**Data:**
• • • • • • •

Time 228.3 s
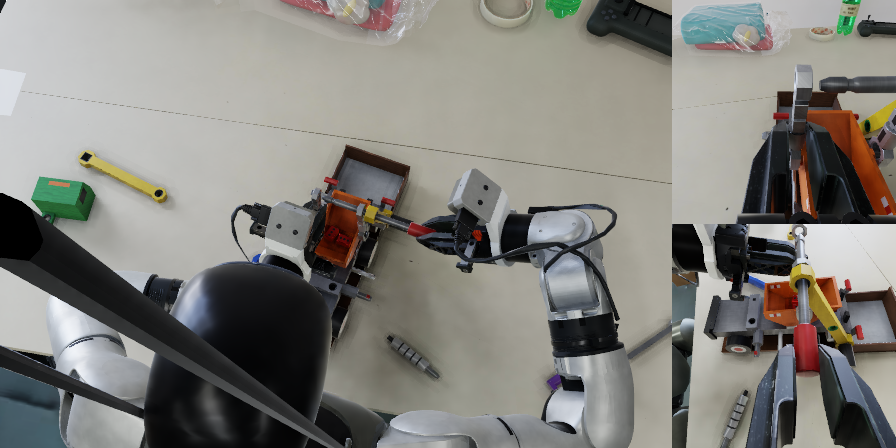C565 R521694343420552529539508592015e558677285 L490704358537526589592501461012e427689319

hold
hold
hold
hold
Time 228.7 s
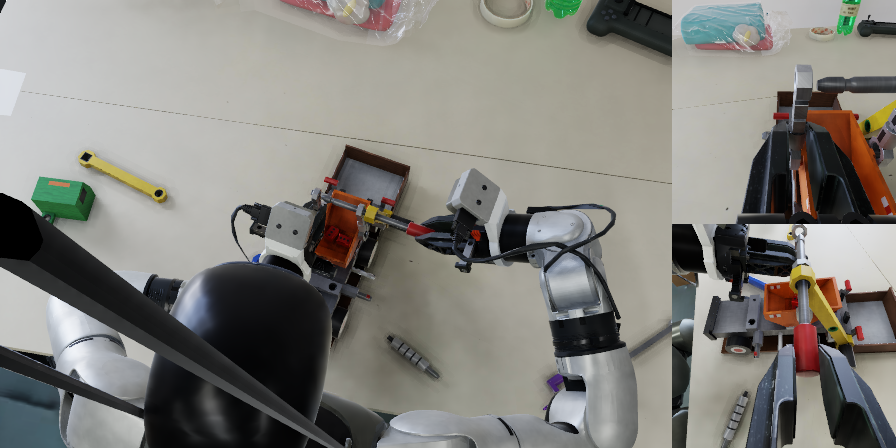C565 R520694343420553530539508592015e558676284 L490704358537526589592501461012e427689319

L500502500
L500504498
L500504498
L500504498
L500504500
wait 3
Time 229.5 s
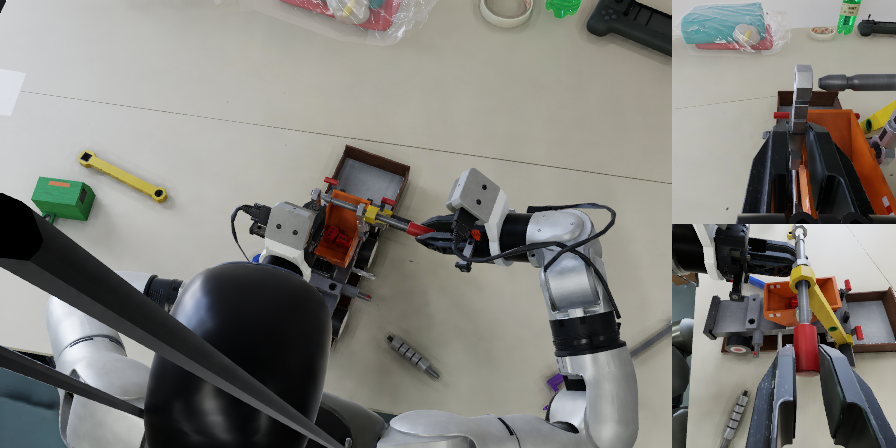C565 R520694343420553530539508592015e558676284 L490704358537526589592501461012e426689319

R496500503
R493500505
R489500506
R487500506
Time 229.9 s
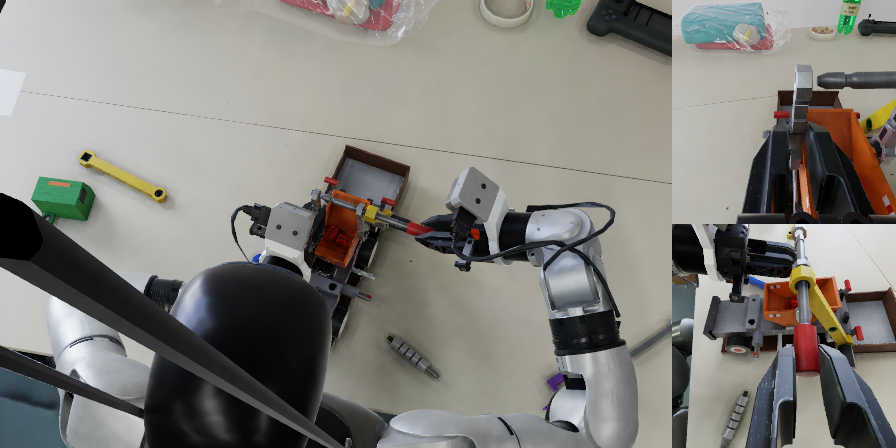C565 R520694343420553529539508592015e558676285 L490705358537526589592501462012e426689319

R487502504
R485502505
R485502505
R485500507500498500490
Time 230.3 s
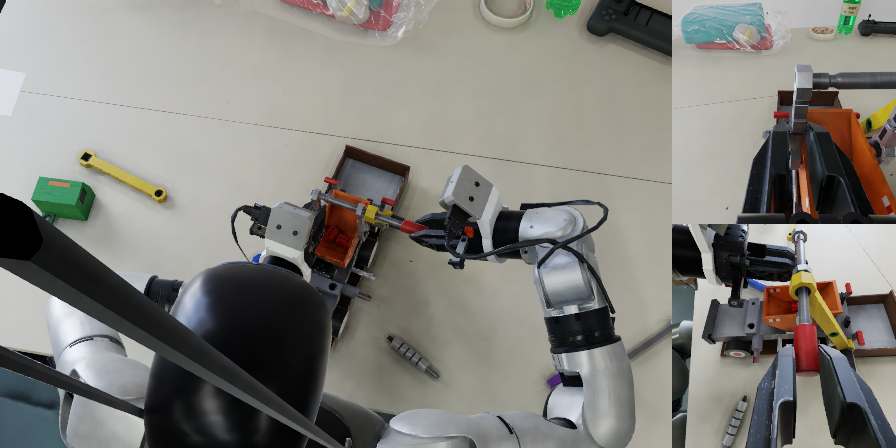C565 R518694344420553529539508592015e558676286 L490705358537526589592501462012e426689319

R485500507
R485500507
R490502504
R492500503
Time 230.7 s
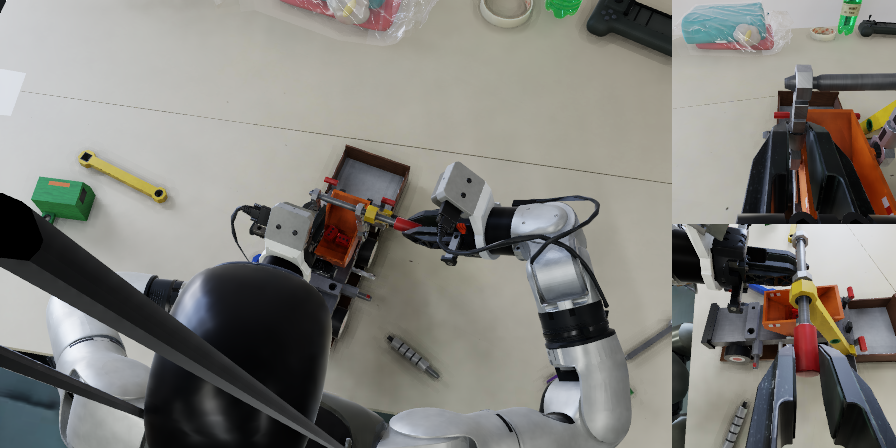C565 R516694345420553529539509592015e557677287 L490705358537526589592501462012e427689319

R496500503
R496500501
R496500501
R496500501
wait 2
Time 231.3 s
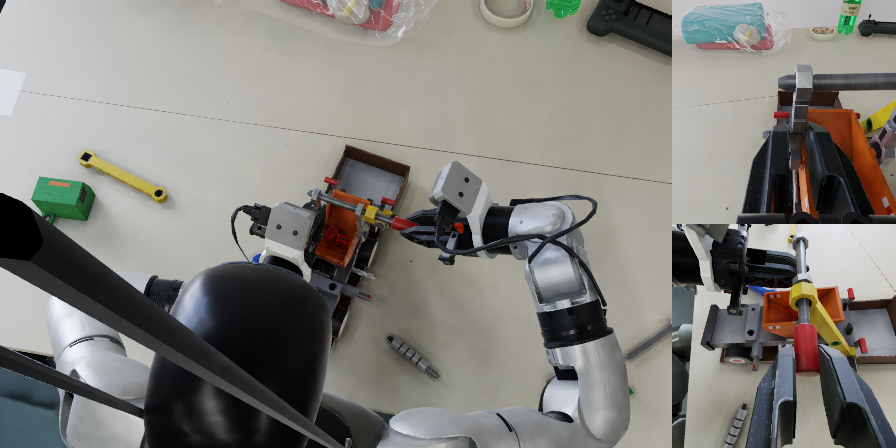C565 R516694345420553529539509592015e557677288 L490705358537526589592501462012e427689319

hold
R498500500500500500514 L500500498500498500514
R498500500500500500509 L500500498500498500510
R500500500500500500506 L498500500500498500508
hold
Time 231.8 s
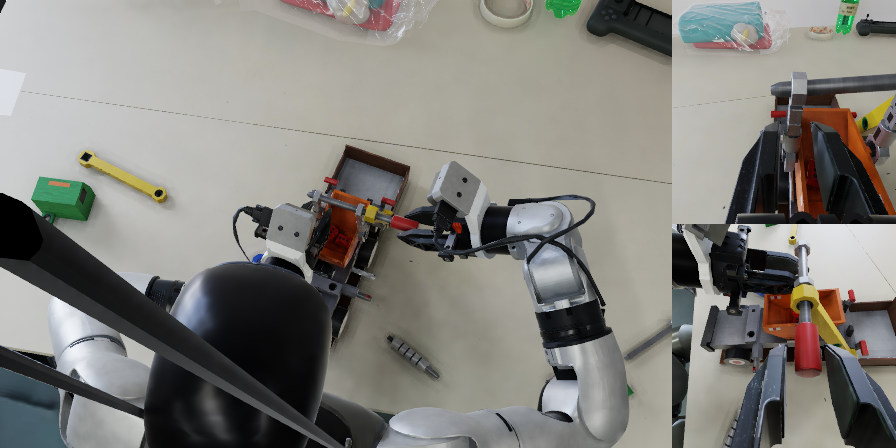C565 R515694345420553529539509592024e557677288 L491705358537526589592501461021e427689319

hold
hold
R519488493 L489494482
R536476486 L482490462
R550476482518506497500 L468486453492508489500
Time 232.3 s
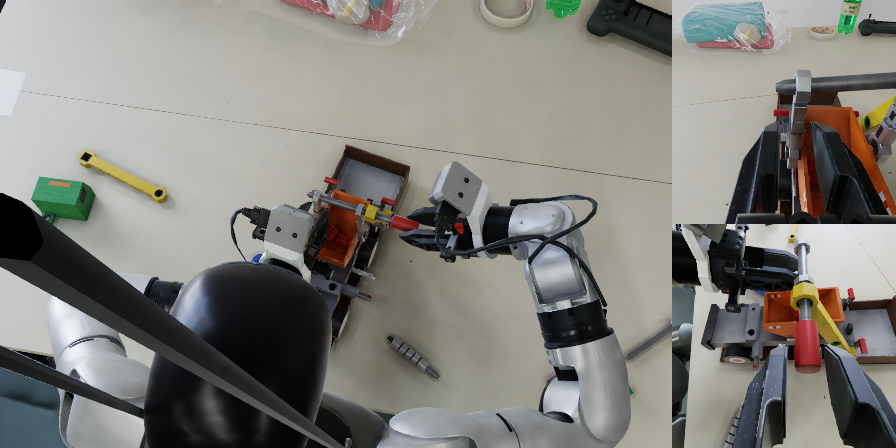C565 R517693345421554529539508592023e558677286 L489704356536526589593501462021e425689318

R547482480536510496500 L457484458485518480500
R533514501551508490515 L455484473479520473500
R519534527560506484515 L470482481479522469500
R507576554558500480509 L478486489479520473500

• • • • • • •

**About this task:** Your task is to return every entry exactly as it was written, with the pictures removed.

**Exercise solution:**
Time 228.3 s
C565 R521694343420552529539508592015e558677285 L490704358537526589592501461012e427689319

hold
hold
hold
hold
Time 228.7 s
C565 R520694343420553530539508592015e558676284 L490704358537526589592501461012e427689319

L500502500
L500504498
L500504498
L500504498
L500504500
wait 3
Time 229.5 s
C565 R520694343420553530539508592015e558676284 L490704358537526589592501461012e426689319

R496500503
R493500505
R489500506
R487500506
Time 229.9 s
C565 R520694343420553529539508592015e558676285 L490705358537526589592501462012e426689319

R487502504
R485502505
R485502505
R485500507500498500490
Time 230.3 s
C565 R518694344420553529539508592015e558676286 L490705358537526589592501462012e426689319

R485500507
R485500507
R490502504
R492500503
Time 230.7 s
C565 R516694345420553529539509592015e557677287 L490705358537526589592501462012e427689319

R496500503
R496500501
R496500501
R496500501
wait 2
Time 231.3 s
C565 R516694345420553529539509592015e557677288 L490705358537526589592501462012e427689319

hold
R498500500500500500514 L500500498500498500514
R498500500500500500509 L500500498500498500510
R500500500500500500506 L498500500500498500508
hold
Time 231.8 s
C565 R515694345420553529539509592024e557677288 L491705358537526589592501461021e427689319

hold
hold
R519488493 L489494482
R536476486 L482490462
R550476482518506497500 L468486453492508489500
Time 232.3 s
C565 R517693345421554529539508592023e558677286 L489704356536526589593501462021e425689318

R547482480536510496500 L457484458485518480500
R533514501551508490515 L455484473479520473500
R519534527560506484515 L470482481479522469500
R507576554558500480509 L478486489479520473500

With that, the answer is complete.